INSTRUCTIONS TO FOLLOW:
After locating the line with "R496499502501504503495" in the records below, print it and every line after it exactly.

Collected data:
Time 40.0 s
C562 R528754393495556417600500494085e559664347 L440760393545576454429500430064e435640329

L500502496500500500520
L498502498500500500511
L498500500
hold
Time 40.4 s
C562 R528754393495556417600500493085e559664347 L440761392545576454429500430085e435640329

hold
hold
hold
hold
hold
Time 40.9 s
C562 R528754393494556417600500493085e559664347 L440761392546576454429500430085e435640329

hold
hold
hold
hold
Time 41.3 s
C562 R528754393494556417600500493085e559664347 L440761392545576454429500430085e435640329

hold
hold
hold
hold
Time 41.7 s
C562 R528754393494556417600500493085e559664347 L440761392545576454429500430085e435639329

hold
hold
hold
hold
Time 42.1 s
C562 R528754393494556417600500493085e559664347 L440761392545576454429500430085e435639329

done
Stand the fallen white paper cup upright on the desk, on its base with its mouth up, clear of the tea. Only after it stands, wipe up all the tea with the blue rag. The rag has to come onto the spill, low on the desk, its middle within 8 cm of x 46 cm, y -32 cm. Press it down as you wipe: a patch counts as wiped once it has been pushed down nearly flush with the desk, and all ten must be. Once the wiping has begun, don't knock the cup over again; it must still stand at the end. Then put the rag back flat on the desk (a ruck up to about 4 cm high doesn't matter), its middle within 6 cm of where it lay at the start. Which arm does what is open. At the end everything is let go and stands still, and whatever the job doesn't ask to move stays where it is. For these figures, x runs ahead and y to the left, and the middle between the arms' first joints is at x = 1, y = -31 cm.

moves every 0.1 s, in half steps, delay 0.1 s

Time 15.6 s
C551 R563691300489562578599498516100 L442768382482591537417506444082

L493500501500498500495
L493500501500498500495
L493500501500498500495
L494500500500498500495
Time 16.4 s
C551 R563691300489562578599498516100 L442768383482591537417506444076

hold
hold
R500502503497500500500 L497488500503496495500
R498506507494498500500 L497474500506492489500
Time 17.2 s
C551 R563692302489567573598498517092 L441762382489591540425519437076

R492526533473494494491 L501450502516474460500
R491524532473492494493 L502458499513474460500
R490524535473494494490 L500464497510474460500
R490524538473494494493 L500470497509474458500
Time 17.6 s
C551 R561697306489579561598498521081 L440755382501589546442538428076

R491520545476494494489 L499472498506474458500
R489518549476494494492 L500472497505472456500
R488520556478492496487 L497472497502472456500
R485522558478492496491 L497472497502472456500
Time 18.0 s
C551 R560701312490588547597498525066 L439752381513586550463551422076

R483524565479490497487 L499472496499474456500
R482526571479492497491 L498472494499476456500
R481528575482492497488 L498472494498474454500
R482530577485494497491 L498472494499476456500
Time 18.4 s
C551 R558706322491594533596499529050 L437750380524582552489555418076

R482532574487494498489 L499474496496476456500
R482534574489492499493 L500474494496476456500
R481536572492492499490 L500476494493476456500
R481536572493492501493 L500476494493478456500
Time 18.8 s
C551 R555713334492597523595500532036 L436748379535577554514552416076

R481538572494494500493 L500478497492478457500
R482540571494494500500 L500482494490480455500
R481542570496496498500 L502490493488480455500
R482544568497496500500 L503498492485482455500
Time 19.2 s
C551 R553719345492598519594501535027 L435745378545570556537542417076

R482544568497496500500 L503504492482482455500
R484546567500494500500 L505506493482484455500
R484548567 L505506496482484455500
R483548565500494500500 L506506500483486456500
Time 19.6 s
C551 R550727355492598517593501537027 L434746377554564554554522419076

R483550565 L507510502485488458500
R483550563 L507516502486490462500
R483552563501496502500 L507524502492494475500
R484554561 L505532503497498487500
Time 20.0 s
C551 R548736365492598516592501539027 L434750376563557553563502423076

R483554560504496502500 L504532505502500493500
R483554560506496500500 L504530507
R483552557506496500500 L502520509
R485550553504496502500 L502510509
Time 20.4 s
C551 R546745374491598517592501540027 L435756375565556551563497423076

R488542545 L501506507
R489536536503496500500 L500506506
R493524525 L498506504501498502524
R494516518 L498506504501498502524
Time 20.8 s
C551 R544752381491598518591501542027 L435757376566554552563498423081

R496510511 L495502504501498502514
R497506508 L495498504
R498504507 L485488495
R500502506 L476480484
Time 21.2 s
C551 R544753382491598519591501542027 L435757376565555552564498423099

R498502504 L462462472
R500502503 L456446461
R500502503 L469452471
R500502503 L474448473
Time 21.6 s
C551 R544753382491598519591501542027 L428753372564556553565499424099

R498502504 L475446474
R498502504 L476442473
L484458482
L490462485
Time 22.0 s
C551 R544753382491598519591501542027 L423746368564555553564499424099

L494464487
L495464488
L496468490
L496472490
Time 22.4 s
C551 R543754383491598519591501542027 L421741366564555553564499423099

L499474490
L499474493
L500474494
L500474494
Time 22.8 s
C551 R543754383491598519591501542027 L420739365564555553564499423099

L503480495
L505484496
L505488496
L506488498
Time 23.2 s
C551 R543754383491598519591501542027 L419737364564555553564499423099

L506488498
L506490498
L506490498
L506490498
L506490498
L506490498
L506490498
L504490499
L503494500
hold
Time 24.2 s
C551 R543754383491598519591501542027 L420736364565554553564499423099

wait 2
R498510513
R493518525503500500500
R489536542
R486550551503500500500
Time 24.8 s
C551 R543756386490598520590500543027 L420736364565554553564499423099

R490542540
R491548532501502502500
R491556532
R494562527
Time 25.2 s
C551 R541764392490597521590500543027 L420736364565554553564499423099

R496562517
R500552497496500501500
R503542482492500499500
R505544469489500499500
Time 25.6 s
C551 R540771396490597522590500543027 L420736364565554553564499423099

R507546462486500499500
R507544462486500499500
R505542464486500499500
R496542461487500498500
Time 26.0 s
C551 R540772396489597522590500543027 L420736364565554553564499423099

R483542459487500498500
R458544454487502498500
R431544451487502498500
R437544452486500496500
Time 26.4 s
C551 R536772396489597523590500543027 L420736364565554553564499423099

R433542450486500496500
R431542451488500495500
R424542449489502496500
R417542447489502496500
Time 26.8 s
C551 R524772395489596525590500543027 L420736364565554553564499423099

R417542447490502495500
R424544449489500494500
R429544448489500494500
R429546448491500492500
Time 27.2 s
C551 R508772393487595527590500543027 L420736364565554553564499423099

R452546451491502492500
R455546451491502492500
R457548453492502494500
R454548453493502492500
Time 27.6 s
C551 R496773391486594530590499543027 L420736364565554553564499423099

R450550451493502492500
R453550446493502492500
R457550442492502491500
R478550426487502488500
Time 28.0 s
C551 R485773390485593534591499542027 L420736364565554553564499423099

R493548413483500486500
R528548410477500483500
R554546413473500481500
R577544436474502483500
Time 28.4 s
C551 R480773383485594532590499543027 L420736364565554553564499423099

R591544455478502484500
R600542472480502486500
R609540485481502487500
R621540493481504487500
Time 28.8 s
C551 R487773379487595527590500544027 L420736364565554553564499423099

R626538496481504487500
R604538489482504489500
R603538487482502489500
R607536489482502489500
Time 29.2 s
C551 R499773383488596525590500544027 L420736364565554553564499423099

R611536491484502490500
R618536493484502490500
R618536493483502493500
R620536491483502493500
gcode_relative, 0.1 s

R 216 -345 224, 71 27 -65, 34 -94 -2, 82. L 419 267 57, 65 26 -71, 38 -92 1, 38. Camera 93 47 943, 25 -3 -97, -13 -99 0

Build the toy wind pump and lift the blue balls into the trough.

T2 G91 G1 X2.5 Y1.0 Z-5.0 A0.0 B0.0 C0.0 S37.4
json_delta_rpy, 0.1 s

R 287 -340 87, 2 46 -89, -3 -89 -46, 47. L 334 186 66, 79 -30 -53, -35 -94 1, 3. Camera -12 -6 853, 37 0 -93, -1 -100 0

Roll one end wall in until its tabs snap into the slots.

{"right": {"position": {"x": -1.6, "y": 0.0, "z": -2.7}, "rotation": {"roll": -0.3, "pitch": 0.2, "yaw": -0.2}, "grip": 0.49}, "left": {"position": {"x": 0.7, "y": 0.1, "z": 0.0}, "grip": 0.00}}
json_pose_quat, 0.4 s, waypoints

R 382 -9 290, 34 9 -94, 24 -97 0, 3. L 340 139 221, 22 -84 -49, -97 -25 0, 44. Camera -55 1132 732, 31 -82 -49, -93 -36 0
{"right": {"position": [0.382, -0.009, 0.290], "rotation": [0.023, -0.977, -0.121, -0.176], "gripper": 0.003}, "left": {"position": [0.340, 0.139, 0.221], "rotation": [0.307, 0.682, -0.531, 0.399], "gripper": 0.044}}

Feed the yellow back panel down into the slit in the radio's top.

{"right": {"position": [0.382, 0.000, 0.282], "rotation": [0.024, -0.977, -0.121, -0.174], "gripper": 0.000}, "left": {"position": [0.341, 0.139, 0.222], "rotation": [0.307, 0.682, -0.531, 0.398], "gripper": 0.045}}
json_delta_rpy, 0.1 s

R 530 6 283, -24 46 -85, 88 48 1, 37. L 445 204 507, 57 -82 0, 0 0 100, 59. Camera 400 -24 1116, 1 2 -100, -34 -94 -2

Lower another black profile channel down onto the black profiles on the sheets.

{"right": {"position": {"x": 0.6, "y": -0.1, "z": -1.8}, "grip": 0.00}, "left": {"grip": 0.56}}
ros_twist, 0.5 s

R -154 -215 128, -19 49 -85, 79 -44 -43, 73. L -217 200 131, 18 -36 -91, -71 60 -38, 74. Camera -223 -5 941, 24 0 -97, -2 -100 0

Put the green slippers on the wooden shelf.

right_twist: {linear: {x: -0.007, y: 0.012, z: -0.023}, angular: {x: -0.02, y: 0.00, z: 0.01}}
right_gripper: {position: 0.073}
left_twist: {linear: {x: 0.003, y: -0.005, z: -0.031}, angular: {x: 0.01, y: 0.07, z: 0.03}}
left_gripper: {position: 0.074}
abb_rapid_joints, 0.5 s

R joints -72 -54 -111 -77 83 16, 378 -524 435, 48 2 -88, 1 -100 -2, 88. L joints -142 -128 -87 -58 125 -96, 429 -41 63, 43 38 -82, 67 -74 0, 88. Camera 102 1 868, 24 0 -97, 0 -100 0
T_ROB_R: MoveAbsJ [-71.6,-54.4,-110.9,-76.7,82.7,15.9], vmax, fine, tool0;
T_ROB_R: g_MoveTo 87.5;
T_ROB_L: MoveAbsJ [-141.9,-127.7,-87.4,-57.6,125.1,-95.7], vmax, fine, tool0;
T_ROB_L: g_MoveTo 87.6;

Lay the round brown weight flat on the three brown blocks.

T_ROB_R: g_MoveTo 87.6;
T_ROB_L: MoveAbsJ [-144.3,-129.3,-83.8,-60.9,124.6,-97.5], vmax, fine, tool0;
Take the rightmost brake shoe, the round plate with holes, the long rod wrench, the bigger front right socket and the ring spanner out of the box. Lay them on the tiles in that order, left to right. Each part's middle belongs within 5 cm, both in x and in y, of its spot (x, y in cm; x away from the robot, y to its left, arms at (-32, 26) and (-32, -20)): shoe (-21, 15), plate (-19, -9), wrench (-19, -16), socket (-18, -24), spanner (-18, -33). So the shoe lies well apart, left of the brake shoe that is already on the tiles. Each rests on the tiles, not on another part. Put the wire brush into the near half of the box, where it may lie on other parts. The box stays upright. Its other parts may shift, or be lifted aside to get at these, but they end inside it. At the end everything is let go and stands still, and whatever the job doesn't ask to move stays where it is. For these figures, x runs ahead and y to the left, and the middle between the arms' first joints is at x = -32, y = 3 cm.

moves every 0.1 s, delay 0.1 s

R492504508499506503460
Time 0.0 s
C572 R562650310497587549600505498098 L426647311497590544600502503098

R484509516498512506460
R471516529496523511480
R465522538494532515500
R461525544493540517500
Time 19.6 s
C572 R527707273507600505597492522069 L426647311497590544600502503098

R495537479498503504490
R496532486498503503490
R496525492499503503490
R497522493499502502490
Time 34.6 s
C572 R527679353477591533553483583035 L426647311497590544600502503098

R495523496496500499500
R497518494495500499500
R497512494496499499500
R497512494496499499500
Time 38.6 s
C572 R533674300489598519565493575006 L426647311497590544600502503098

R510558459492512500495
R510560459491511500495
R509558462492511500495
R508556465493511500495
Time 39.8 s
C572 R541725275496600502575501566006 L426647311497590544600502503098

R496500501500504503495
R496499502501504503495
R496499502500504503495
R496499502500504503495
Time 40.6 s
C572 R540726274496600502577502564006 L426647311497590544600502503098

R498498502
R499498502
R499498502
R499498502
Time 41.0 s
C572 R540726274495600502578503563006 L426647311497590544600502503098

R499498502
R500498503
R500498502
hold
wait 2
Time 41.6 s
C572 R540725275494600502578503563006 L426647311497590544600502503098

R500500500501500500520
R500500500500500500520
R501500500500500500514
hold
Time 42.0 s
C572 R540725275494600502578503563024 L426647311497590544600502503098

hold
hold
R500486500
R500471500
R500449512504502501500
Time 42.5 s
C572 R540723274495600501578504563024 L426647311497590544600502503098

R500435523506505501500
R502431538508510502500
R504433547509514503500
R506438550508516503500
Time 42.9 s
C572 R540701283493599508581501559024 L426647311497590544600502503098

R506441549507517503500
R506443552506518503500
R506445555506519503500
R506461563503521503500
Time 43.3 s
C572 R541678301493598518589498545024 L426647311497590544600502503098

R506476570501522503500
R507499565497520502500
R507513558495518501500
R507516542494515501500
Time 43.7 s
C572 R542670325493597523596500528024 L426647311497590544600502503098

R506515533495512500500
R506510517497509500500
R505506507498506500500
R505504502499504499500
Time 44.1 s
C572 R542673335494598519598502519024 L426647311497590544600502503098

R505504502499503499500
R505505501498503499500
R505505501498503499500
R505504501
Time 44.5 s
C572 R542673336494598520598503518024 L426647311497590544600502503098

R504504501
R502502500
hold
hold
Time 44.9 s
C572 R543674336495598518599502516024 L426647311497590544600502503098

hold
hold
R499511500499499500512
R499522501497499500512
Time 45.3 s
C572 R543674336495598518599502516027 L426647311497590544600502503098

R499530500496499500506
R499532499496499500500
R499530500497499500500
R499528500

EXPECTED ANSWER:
R496499502501504503495
R496499502500504503495
R496499502500504503495
Time 40.6 s
C572 R540726274496600502577502564006 L426647311497590544600502503098

R498498502
R499498502
R499498502
R499498502
Time 41.0 s
C572 R540726274495600502578503563006 L426647311497590544600502503098

R499498502
R500498503
R500498502
hold
wait 2
Time 41.6 s
C572 R540725275494600502578503563006 L426647311497590544600502503098

R500500500501500500520
R500500500500500500520
R501500500500500500514
hold
Time 42.0 s
C572 R540725275494600502578503563024 L426647311497590544600502503098

hold
hold
R500486500
R500471500
R500449512504502501500
Time 42.5 s
C572 R540723274495600501578504563024 L426647311497590544600502503098

R500435523506505501500
R502431538508510502500
R504433547509514503500
R506438550508516503500
Time 42.9 s
C572 R540701283493599508581501559024 L426647311497590544600502503098

R506441549507517503500
R506443552506518503500
R506445555506519503500
R506461563503521503500
Time 43.3 s
C572 R541678301493598518589498545024 L426647311497590544600502503098

R506476570501522503500
R507499565497520502500
R507513558495518501500
R507516542494515501500
Time 43.7 s
C572 R542670325493597523596500528024 L426647311497590544600502503098

R506515533495512500500
R506510517497509500500
R505506507498506500500
R505504502499504499500
Time 44.1 s
C572 R542673335494598519598502519024 L426647311497590544600502503098

R505504502499503499500
R505505501498503499500
R505505501498503499500
R505504501
Time 44.5 s
C572 R542673336494598520598503518024 L426647311497590544600502503098

R504504501
R502502500
hold
hold
Time 44.9 s
C572 R543674336495598518599502516024 L426647311497590544600502503098

hold
hold
R499511500499499500512
R499522501497499500512
Time 45.3 s
C572 R543674336495598518599502516027 L426647311497590544600502503098

R499530500496499500506
R499532499496499500500
R499530500497499500500
R499528500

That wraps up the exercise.